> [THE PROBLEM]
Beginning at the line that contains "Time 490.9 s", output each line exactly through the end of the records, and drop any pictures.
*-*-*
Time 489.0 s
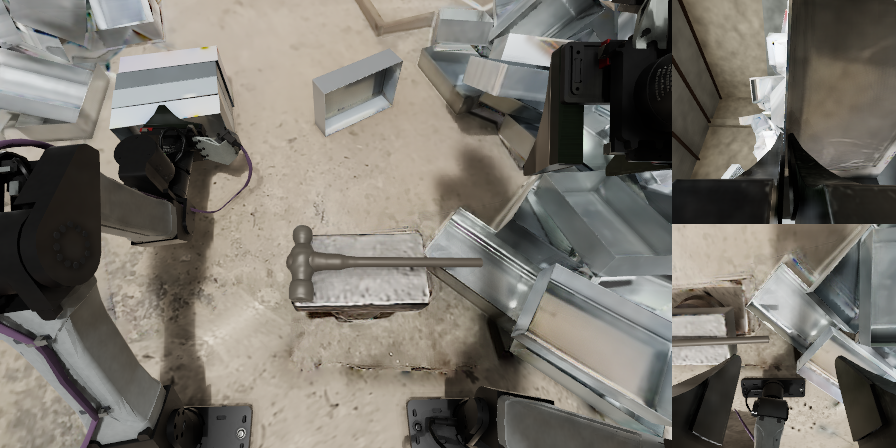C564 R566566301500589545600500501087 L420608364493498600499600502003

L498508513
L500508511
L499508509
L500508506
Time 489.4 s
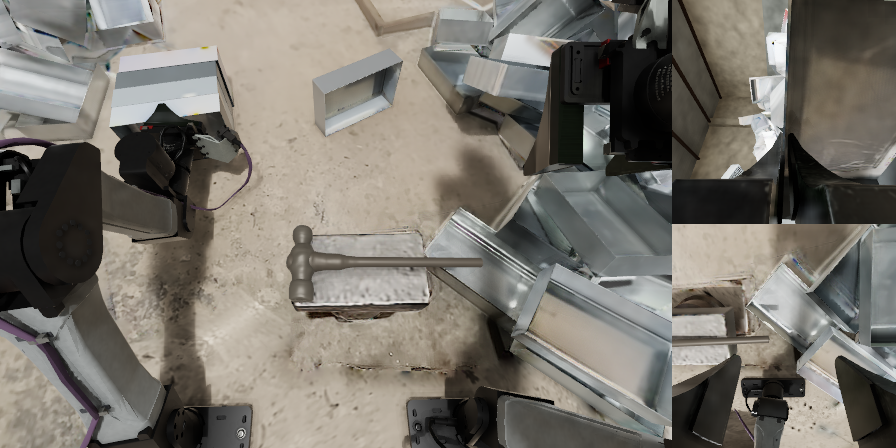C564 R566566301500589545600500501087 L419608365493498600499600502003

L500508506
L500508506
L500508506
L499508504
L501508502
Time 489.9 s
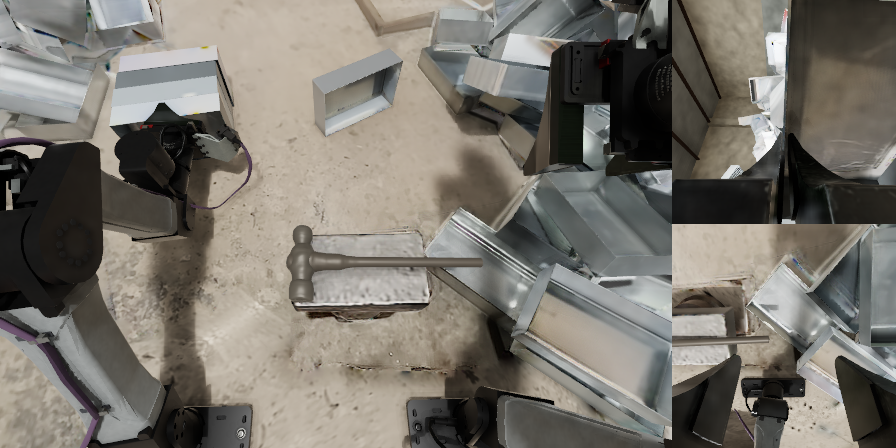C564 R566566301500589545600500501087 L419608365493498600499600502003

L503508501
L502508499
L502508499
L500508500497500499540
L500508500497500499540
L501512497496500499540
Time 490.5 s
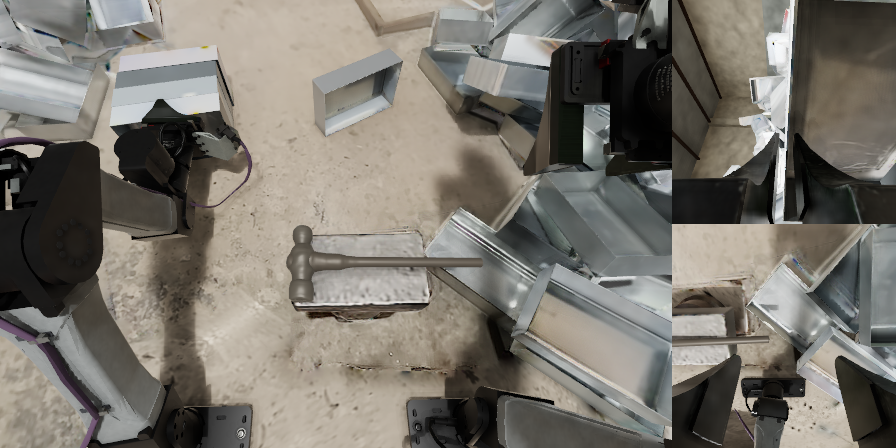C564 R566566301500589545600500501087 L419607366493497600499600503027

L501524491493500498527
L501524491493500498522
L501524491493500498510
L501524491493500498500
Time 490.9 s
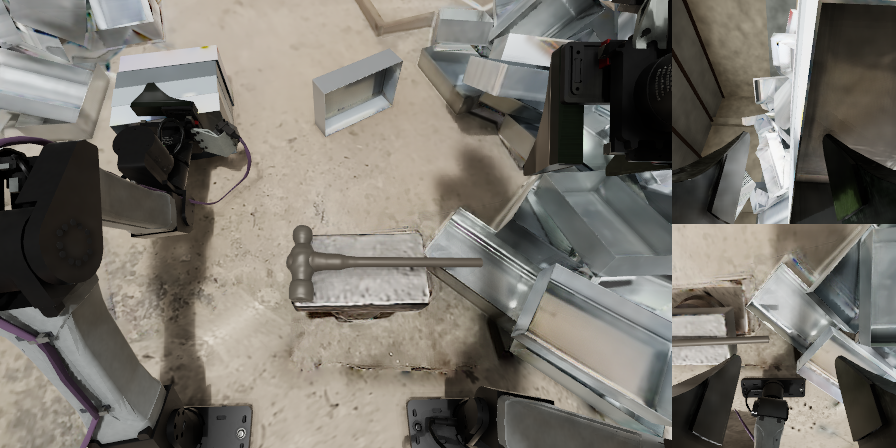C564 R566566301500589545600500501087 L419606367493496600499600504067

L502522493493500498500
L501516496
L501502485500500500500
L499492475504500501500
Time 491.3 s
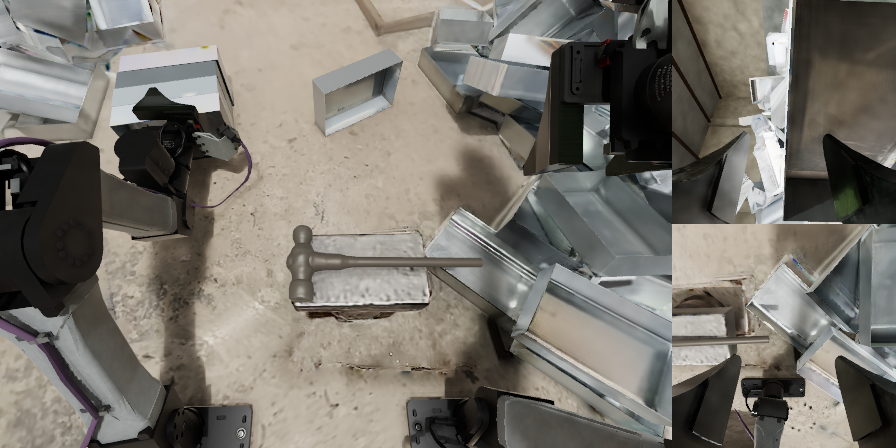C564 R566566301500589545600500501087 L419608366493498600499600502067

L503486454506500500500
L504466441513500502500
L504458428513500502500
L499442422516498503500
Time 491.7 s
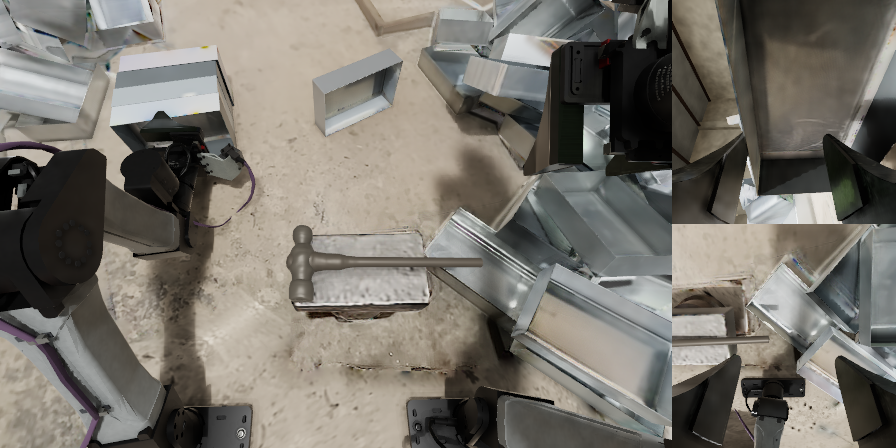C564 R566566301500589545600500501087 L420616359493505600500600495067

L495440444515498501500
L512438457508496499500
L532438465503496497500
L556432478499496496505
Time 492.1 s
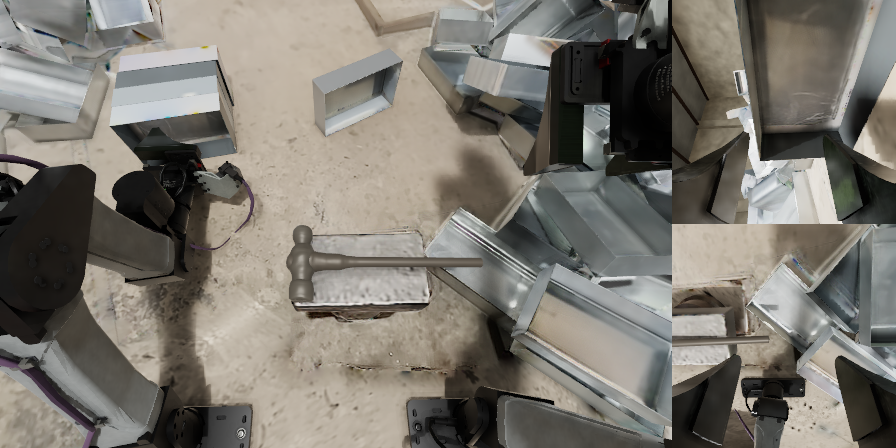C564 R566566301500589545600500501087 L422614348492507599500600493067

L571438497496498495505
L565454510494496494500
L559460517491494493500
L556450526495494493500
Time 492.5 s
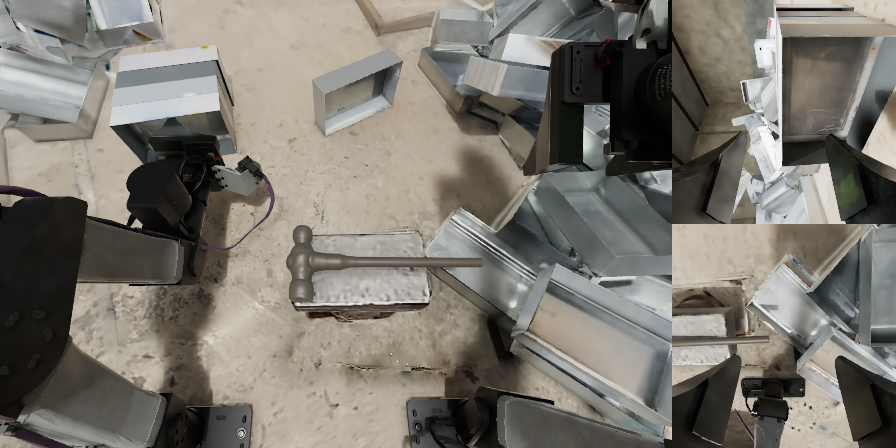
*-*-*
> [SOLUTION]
Time 490.9 s
C564 R566566301500589545600500501087 L419606367493496600499600504067

L502522493493500498500
L501516496
L501502485500500500500
L499492475504500501500
Time 491.3 s
C564 R566566301500589545600500501087 L419608366493498600499600502067

L503486454506500500500
L504466441513500502500
L504458428513500502500
L499442422516498503500
Time 491.7 s
C564 R566566301500589545600500501087 L420616359493505600500600495067

L495440444515498501500
L512438457508496499500
L532438465503496497500
L556432478499496496505
Time 492.1 s
C564 R566566301500589545600500501087 L422614348492507599500600493067

L571438497496498495505
L565454510494496494500
L559460517491494493500
L556450526495494493500
Time 492.5 s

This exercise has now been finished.